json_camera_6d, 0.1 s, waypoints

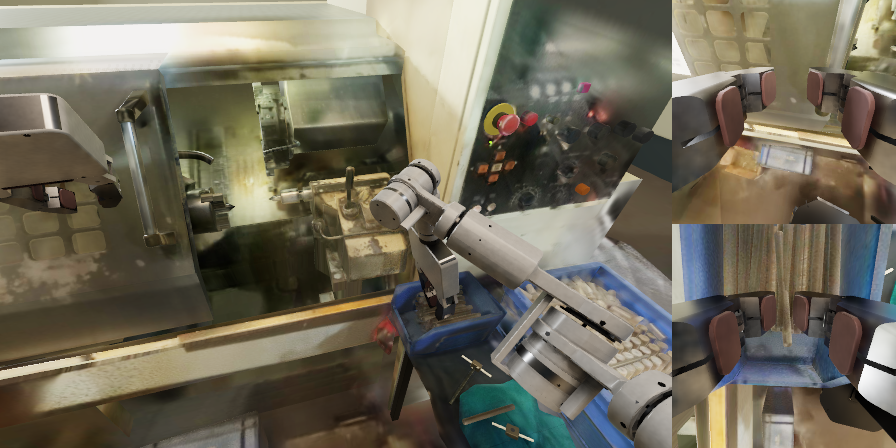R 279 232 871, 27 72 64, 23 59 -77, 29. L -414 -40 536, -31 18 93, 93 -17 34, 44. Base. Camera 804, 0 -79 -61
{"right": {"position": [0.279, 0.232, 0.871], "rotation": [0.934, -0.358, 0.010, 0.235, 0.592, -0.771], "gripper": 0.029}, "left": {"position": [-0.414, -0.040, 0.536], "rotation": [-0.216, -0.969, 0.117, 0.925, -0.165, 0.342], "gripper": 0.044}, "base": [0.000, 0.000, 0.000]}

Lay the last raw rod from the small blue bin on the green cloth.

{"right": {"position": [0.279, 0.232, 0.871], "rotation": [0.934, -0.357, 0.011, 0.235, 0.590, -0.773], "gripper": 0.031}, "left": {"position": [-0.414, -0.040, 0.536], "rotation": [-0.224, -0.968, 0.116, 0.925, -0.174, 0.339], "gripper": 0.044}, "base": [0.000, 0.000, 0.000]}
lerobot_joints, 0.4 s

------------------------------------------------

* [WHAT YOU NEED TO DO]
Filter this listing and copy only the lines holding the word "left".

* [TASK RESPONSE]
{"right": {"position": [0.279, 0.232, 0.871], "rotation": [0.934, -0.358, 0.010, 0.235, 0.592, -0.771], "gripper": 0.029}, "left": {"position": [-0.414, -0.040, 0.536], "rotation": [-0.216, -0.969, 0.117, 0.925, -0.165, 0.342], "gripper": 0.044}, "base": [0.000, 0.000, 0.000]}
{"right": {"position": [0.279, 0.232, 0.871], "rotation": [0.934, -0.357, 0.011, 0.235, 0.590, -0.773], "gripper": 0.031}, "left": {"position": [-0.414, -0.040, 0.536], "rotation": [-0.224, -0.968, 0.116, 0.925, -0.174, 0.339], "gripper": 0.044}, "base": [0.000, 0.000, 0.000]}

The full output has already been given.